What is the most surprising finding from your lab to date?
One of the most surprising things is that we can learn to develop placebo analgesia just by observing other people (Colloca and Benedetti, 2009). When I started doing research in this area, the main theory was that placebo analgesia was related either to expectation or to subconscious conditioning. But I was always a little bit skeptical that this was the whole story.
What we showed was that perceiving analgesia in another person, without any direct experience about the interventions the other person was going to receive, produced a robust placebo response comparable to that from prior experience with a conditioning procedure. So we can modulate pain merely by social observational learning. This was surprising because it challenged the current framework for placebo analgesia (Colloca and Miller, 2011), which emphasizes psychological mechanisms, but we showed there is a social component, too.
What are the key questions in the field of placebo analgesia, and where do you think the field will be a decade from now?
The main question in our field is to understand why there is such large variability in placebo analgesic responses across healthy individuals and across patients. Henry Beecher, who started this line of research in 1955, worked to understand this question, but today we have more tools and knowledge to address it. Over the next 10 years, by combining genetic and brain imaging approaches, we will be able to target, more and more, the neurobiological mechanisms underlying placebo analgesia and understand why some people respond and others do not.
Another interesting aspect for the future is to understand how the modulation of pain induced by expectation, by conditioning, and by learning is integrated across systems, such as the opioid, dopamine, and vasopressin systems.
Clinically, I have hope that we can actually harness placebo mechanisms to help patients cope with pain. Placebo analgesia can be thought of as a kind of inner healing system, and we don't really take advantage of it. The goal will be to develop strategies to harness placebo analgesia in real-world settings by empowering our expectations, for instance, or by improving the doctor-patient relationship. Placebo analgesia is really an example of the complexity of pain modulation and the necessity of a multidisciplinary approach to pain management.

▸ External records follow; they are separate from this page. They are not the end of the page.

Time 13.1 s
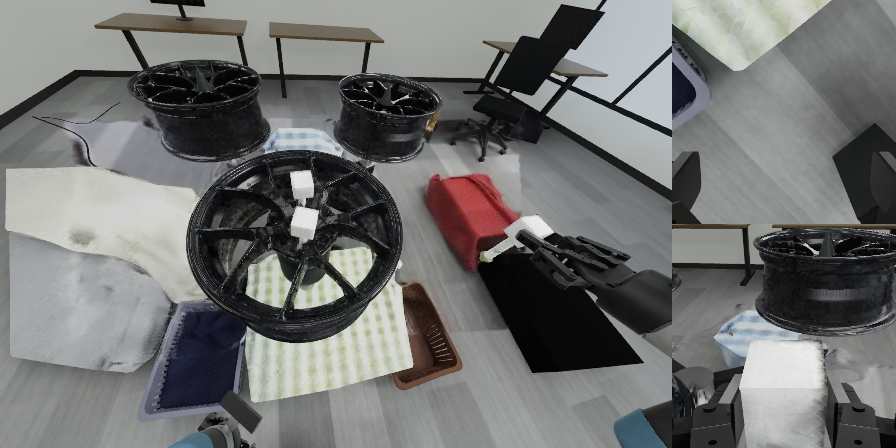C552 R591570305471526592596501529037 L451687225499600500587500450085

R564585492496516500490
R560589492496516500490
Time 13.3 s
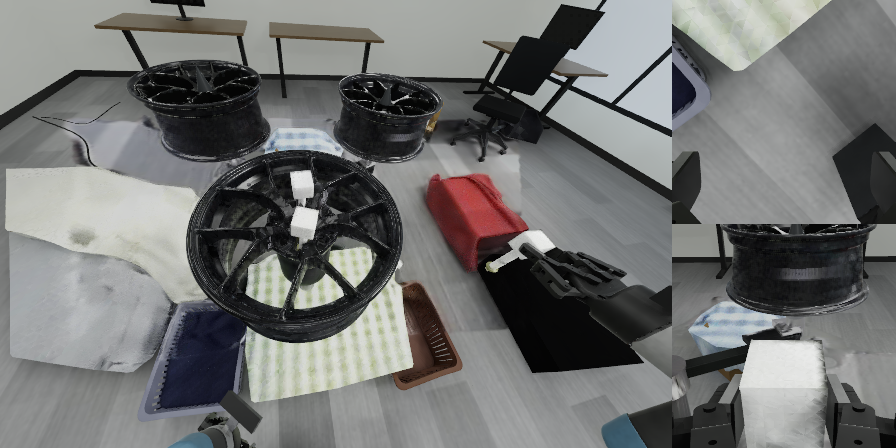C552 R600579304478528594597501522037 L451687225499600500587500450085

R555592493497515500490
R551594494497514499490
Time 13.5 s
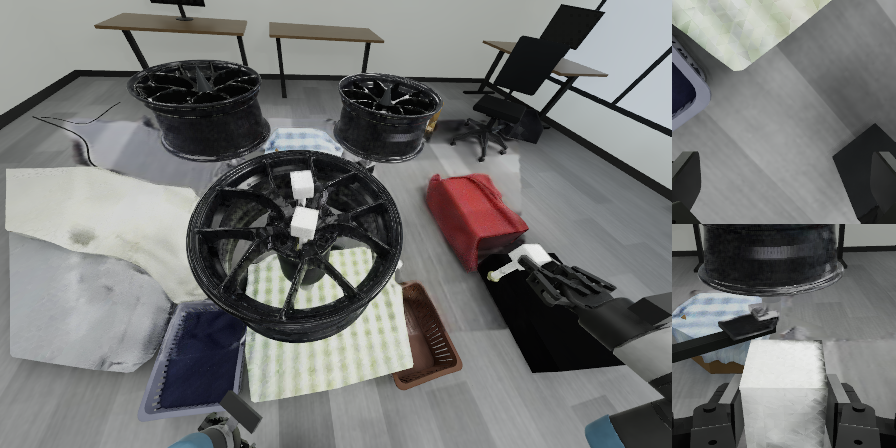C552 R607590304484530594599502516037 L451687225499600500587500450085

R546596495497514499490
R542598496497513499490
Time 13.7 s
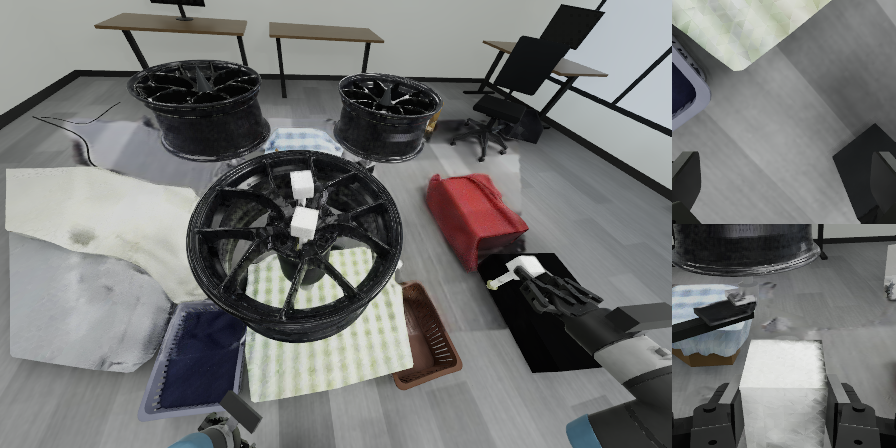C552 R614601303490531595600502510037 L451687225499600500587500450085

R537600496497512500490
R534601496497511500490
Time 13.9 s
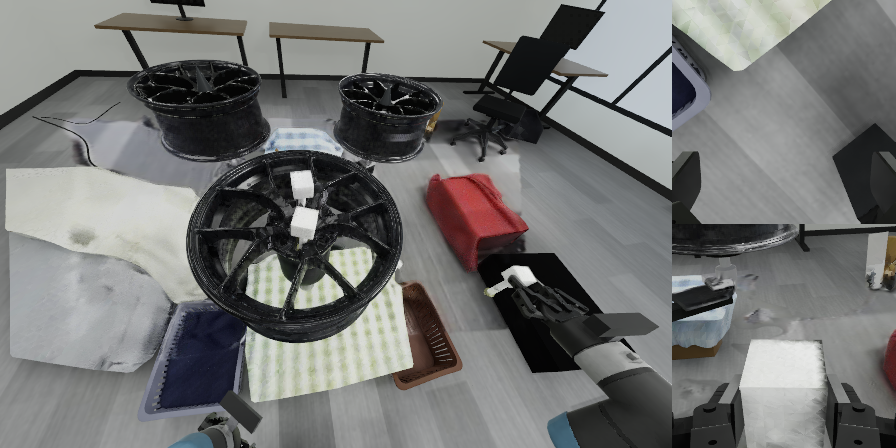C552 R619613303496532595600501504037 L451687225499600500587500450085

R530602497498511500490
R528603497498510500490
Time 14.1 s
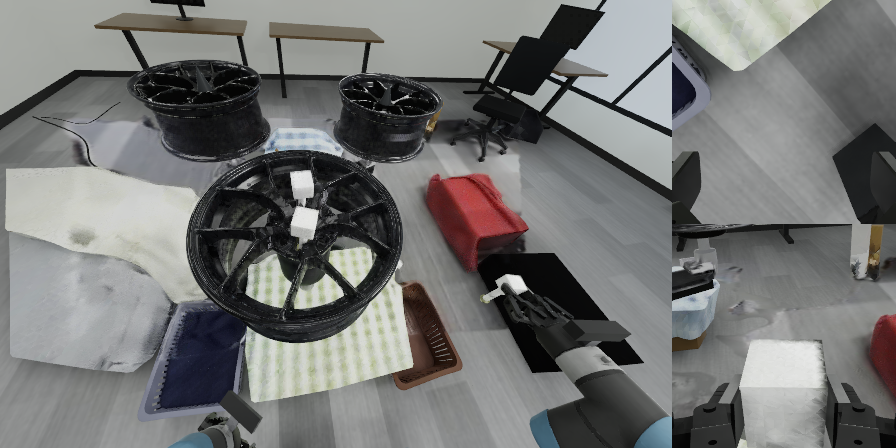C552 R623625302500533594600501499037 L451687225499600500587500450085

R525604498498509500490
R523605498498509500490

What is the biggest challenge facing young scientists?
Science is quite competitive, and so one of the challenges is to identify an area of research where you can contribute with passion, creativity, and novelty. When you have this kind of attitude and motivation, other challenges, like finding a position or a grant, are easier to face.

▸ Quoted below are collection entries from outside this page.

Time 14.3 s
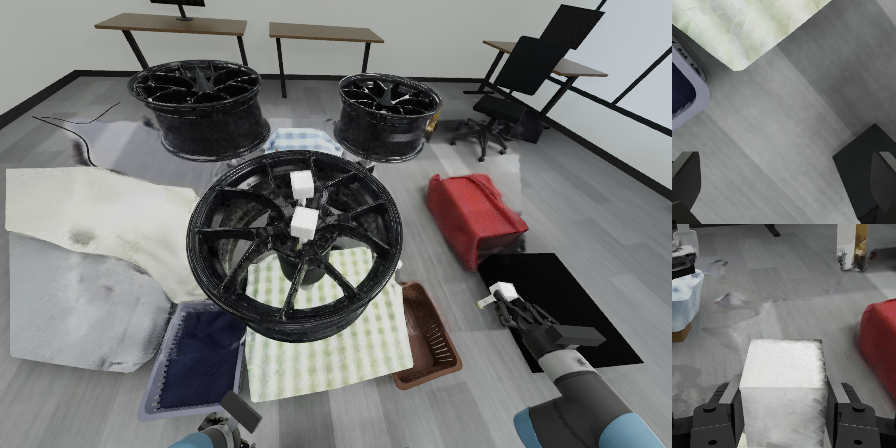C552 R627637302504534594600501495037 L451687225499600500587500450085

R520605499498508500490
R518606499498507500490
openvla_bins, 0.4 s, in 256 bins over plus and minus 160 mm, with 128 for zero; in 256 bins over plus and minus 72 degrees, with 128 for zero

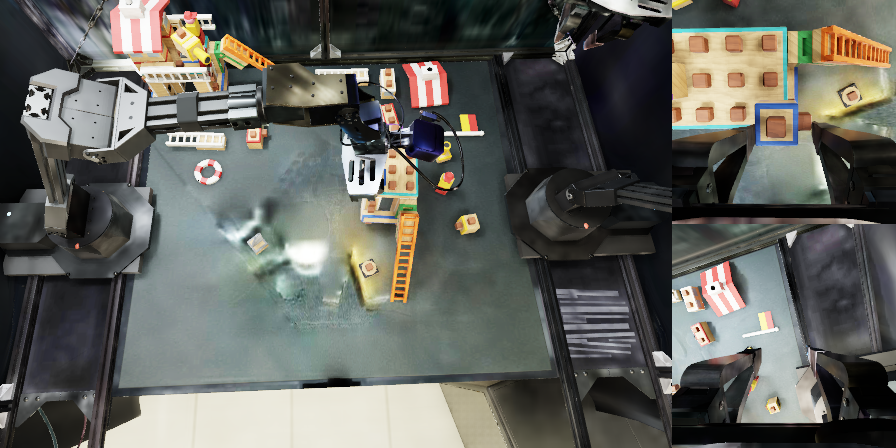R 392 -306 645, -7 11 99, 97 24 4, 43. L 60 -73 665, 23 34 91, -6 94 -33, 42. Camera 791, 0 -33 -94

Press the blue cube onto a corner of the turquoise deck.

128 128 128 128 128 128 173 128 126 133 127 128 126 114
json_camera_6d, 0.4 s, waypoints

If you could have dinner with one scientist, living or dead, in the pain field or outside of the pain field, who would it be and why?

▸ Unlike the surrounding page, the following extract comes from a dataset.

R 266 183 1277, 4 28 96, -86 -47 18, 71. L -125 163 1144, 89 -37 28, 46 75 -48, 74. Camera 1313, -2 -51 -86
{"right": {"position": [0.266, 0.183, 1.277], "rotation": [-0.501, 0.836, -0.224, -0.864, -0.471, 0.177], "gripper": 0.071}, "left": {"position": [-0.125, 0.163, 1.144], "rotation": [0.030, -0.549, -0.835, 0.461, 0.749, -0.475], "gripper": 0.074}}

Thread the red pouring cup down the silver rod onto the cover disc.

I would love to have dinner with Eric Kandel. When I started my medical degree and was studying neurophysiology, I decided to read his book [Principles of Neural Science] to learn more about brain physiology. It was inspiring, and I decided eventually to do a PhD in neuroscience once I finished my medical degree. At the end of my PhD, I actually met Kandel in person, but I was too young to fully appreciate meeting him. Now that I am wiser than before in science, I would appreciate it more.
When you're not doing science, what are you doing? Any hobbies?
I love music. For example, I regularly attend the Baltimore Symphony Orchestra to listen to classical and contemporary music. I also like to volunteer.
Is there anything else you’d like to mention that we haven’t discussed?
Considering the influence that Kandel’s book had on me, I think we should introduce, in any basic book on neuroscience, a chapter on placebo analgesia/descending pain modulation for PhD students in neuroscience. This is something that doesn’t get covered in graduate programs, and I think it's a real need. We are learning a lot about placebo analgesia and brain modulatory systems, and it's time to consider this with the seriousness that other big topics in neuroscience receive.